As you can see, a crowd of photographers was apparently gathered around the mother at the same time as Kee, meaning his photo was just one of a large number of nearly identical photos that emerged from the portrait session.
“Another classic photo of a photography tour group gathered around one subject, shooting the same image from almost the same angle,” writes picsofasia. “The woman seems to pose for them, probably an organized staged model for the photographers who don’t want to have to work very hard for their pictures.”
It’s important to note that HIPA is a general photography award and not a photojournalism contest, so there isn’t any rule that was broken in this case. But it’s the fact that one of several similar photos won a prestigious $120,000 cash prize that seems to be leaving a sour taste in many photographers’ mouths.

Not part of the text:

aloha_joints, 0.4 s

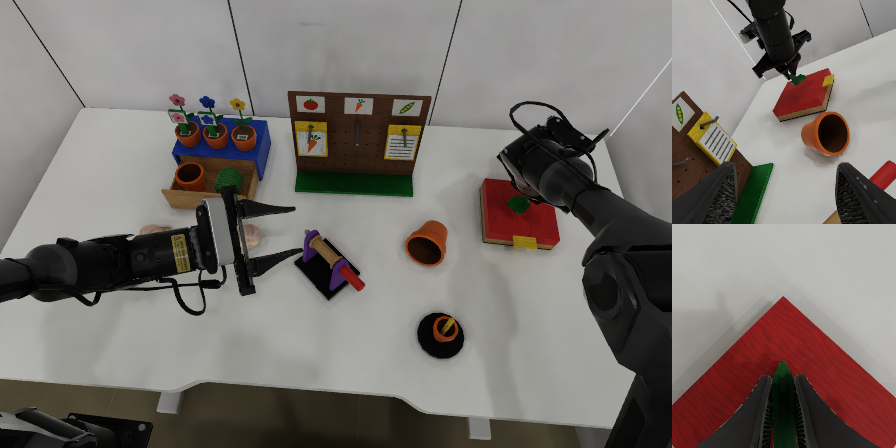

“Staging a photo and winning a competition, is THE fastest way to reach this stage,” picsofasia continues. “This is the fastest shortcut you can take to obtain fame. Fame that will of course make you become very rich. Because we all know that once you have won a competition, it rains money and National Geographic just can’t get enough of you for their exotic assignments around the world.
“It is sad, very sad…”
P.S. We’ve reached out to Kee for comment but have yet to hear back. We will update this article if/when we receive a response from him.